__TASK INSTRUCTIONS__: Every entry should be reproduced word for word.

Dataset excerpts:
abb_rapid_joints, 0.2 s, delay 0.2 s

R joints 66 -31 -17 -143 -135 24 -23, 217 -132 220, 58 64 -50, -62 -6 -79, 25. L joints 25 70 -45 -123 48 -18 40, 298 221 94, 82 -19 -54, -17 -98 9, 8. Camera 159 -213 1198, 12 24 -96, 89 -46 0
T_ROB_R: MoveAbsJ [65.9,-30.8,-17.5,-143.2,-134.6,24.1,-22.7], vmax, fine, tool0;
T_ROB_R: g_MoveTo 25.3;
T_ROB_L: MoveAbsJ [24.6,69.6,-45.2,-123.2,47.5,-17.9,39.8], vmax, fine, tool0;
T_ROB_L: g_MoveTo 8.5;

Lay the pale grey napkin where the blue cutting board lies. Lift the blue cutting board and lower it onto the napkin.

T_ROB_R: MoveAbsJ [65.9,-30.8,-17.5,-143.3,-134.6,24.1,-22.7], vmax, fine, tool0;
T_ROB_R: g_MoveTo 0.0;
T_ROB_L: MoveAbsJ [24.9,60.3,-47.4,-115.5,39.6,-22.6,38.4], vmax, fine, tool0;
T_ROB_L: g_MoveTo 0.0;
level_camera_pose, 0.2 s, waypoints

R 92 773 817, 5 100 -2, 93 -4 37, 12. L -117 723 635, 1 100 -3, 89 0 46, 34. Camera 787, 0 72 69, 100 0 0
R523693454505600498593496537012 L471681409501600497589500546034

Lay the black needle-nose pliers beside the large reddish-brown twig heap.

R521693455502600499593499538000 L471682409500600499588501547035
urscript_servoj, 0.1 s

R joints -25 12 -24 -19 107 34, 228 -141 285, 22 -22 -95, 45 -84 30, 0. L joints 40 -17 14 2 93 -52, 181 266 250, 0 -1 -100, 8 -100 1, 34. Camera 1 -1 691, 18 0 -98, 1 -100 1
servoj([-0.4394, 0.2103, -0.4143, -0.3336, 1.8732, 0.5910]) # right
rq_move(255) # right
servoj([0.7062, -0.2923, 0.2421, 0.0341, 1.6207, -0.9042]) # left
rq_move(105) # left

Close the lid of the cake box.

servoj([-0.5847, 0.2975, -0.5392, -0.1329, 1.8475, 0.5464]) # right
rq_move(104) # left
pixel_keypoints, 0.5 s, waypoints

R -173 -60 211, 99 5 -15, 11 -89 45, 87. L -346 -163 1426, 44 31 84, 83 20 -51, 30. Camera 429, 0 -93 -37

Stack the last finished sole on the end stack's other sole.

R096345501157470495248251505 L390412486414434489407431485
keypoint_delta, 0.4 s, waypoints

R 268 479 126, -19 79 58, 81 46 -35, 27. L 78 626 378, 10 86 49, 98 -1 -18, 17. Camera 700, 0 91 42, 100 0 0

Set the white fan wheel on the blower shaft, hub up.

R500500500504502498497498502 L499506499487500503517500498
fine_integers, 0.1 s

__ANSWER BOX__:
abb_rapid_joints, 0.2 s, delay 0.2 s

R joints 66 -31 -17 -143 -135 24 -23, 217 -132 220, 58 64 -50, -62 -6 -79, 25. L joints 25 70 -45 -123 48 -18 40, 298 221 94, 82 -19 -54, -17 -98 9, 8. Camera 159 -213 1198, 12 24 -96, 89 -46 0
T_ROB_R: MoveAbsJ [65.9,-30.8,-17.5,-143.2,-134.6,24.1,-22.7], vmax, fine, tool0;
T_ROB_R: g_MoveTo 25.3;
T_ROB_L: MoveAbsJ [24.6,69.6,-45.2,-123.2,47.5,-17.9,39.8], vmax, fine, tool0;
T_ROB_L: g_MoveTo 8.5;

Lay the pale grey napkin where the blue cutting board lies. Lift the blue cutting board and lower it onto the napkin.

T_ROB_R: MoveAbsJ [65.9,-30.8,-17.5,-143.3,-134.6,24.1,-22.7], vmax, fine, tool0;
T_ROB_R: g_MoveTo 0.0;
T_ROB_L: MoveAbsJ [24.9,60.3,-47.4,-115.5,39.6,-22.6,38.4], vmax, fine, tool0;
T_ROB_L: g_MoveTo 0.0;
level_camera_pose, 0.2 s, waypoints

R 92 773 817, 5 100 -2, 93 -4 37, 12. L -117 723 635, 1 100 -3, 89 0 46, 34. Camera 787, 0 72 69, 100 0 0
R523693454505600498593496537012 L471681409501600497589500546034

Lay the black needle-nose pliers beside the large reddish-brown twig heap.

R521693455502600499593499538000 L471682409500600499588501547035
urscript_servoj, 0.1 s

R joints -25 12 -24 -19 107 34, 228 -141 285, 22 -22 -95, 45 -84 30, 0. L joints 40 -17 14 2 93 -52, 181 266 250, 0 -1 -100, 8 -100 1, 34. Camera 1 -1 691, 18 0 -98, 1 -100 1
servoj([-0.4394, 0.2103, -0.4143, -0.3336, 1.8732, 0.5910]) # right
rq_move(255) # right
servoj([0.7062, -0.2923, 0.2421, 0.0341, 1.6207, -0.9042]) # left
rq_move(105) # left

Close the lid of the cake box.

servoj([-0.5847, 0.2975, -0.5392, -0.1329, 1.8475, 0.5464]) # right
rq_move(104) # left
pixel_keypoints, 0.5 s, waypoints

R -173 -60 211, 99 5 -15, 11 -89 45, 87. L -346 -163 1426, 44 31 84, 83 20 -51, 30. Camera 429, 0 -93 -37

Stack the last finished sole on the end stack's other sole.

R096345501157470495248251505 L390412486414434489407431485
keypoint_delta, 0.4 s, waypoints

R 268 479 126, -19 79 58, 81 46 -35, 27. L 78 626 378, 10 86 49, 98 -1 -18, 17. Camera 700, 0 91 42, 100 0 0

Set the white fan wheel on the blower shaft, hub up.

R500500500504502498497498502 L499506499487500503517500498
fine_integers, 0.1 s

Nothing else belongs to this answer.